Surprise! Farm Bill Talks Delayed Until After the Mid-term Elections

With less than four days for Congress to pass a new farm bill before the current law expires after Sunday, top ag lawmakers now readily admit they’ll likely have to finish their work after the Nov. 6 midterm elections.

That timing isn’t surprising – there’s been more sniping among House and Senate negotiators than there’s been signs of progress over the last month. But failure to meet the Sept. 30 deadline would still be a defeat for ag leaders who said they were determined to finish a new farm bill on time and provide some needed certainty to farmers and ranchers.
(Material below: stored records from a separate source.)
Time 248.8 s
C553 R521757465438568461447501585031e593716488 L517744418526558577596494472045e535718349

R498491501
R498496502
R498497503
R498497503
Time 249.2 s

Hoping for better luck in November: Senate Agriculture Chairman Pat Roberts (R-Kan.) said he hopes negotiators will make enough progress to vote on a final farm bill, H.R. 2 (115), the first week after the election, Politico’s Helena Bottemiller Evich and Catherine Boudreau reported Wednesday night.
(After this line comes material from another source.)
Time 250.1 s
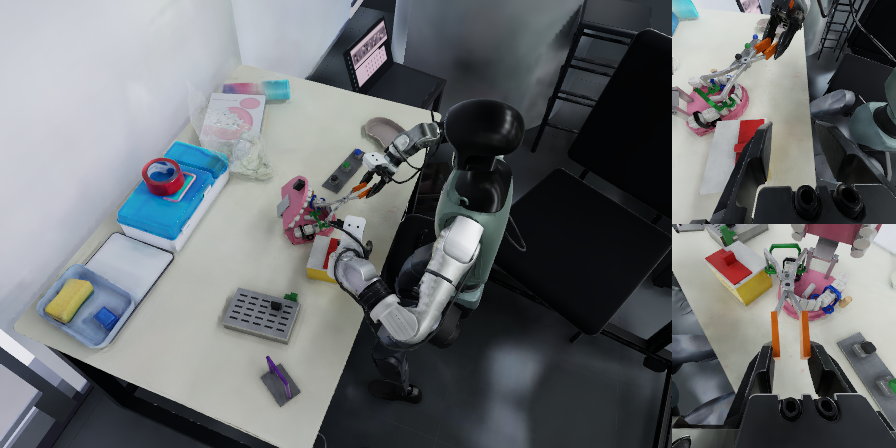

Waiting until the lame duck is a gamble – political leverage would shift significantly if Republicans lose the House or Senate. Some farm bill conferees are warning that waiting until November will add a whole new level of complexity to the negotiations. Sen. Heidi Heitkamp (D-N.D.) said Wednesday there “may not be a political will to get it done” after the midterms, as your host wrote on Wednesday.
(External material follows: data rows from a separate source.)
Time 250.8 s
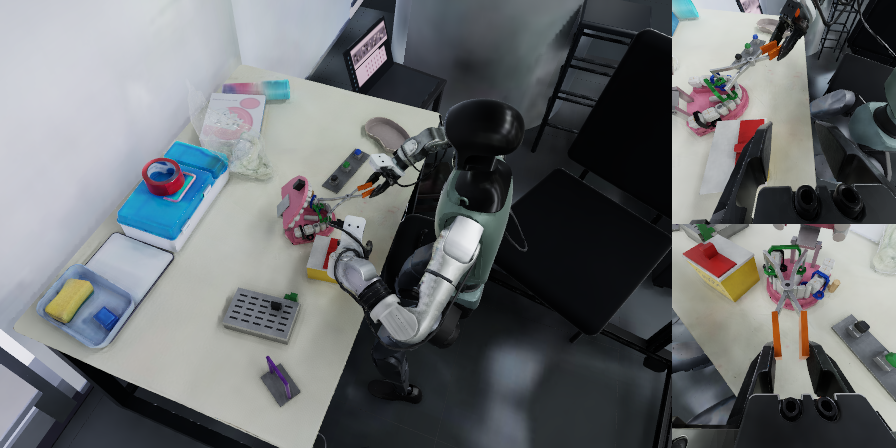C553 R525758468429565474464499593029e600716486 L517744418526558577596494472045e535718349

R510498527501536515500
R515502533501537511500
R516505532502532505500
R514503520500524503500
Minnesota Rep. Collin Peterson, top Democrat on the House Ag panel, says he’s not interested in writing a new farm bill if Democrats sweep into the House majority and he takes over the gavel from Chairman Mike Conaway (R-Texas). “I want it done now, and Roberts wants it done now. We’re not the ones holding this up,” Peterson told POLITICO this week.

A long to-do list: Not a single farm bill title had been finalized as of Wednesday, Conaway said. And it’s not just the well documented standoff over stricter work requirements for millions of Supplemental Nutrition Assistance Program recipients that’s bogging down the talks. Issues like commodity and energy policy, and how to pay for various proposals, are also to blame.